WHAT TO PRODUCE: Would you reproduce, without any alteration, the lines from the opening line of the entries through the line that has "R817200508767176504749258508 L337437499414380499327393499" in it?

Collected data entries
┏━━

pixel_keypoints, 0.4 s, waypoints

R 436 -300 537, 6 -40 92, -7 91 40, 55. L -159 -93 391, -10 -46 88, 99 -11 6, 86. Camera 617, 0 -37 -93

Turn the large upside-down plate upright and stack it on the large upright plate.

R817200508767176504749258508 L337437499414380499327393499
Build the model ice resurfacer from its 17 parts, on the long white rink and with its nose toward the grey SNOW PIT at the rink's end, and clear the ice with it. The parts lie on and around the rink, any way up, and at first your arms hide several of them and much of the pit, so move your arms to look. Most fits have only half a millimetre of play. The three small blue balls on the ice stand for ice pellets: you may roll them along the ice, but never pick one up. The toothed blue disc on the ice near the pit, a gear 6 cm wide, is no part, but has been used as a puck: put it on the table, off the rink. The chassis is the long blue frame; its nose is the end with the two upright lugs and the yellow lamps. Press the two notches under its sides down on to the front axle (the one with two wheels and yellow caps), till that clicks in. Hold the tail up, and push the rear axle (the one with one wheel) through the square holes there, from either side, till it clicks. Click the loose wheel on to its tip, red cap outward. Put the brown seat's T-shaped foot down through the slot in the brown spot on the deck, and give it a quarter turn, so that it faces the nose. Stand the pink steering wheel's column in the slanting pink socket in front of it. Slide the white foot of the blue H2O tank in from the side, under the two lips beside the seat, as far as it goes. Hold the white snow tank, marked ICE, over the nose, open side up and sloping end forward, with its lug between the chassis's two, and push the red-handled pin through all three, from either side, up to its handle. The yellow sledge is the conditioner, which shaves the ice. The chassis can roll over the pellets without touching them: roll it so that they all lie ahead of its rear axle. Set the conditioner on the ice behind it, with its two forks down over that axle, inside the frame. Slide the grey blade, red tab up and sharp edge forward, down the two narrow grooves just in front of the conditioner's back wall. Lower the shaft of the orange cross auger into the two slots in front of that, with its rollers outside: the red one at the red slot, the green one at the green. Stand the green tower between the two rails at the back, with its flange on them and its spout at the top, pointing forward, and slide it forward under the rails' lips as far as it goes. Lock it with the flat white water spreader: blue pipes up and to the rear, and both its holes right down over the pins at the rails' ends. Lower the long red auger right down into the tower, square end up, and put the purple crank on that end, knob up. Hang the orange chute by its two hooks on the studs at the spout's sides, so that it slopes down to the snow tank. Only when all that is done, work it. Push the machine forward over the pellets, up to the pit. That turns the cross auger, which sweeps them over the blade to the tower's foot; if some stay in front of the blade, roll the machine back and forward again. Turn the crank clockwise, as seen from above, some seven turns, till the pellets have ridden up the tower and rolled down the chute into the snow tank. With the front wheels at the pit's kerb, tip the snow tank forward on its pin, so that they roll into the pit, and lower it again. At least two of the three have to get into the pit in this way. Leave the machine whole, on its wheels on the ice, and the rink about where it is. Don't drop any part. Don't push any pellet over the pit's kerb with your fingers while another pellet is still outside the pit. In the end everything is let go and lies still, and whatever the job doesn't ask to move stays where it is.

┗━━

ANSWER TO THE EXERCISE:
pixel_keypoints, 0.4 s, waypoints

R 436 -300 537, 6 -40 92, -7 91 40, 55. L -159 -93 391, -10 -46 88, 99 -11 6, 86. Camera 617, 0 -37 -93

Turn the large upside-down plate upright and stack it on the large upright plate.

R817200508767176504749258508 L337437499414380499327393499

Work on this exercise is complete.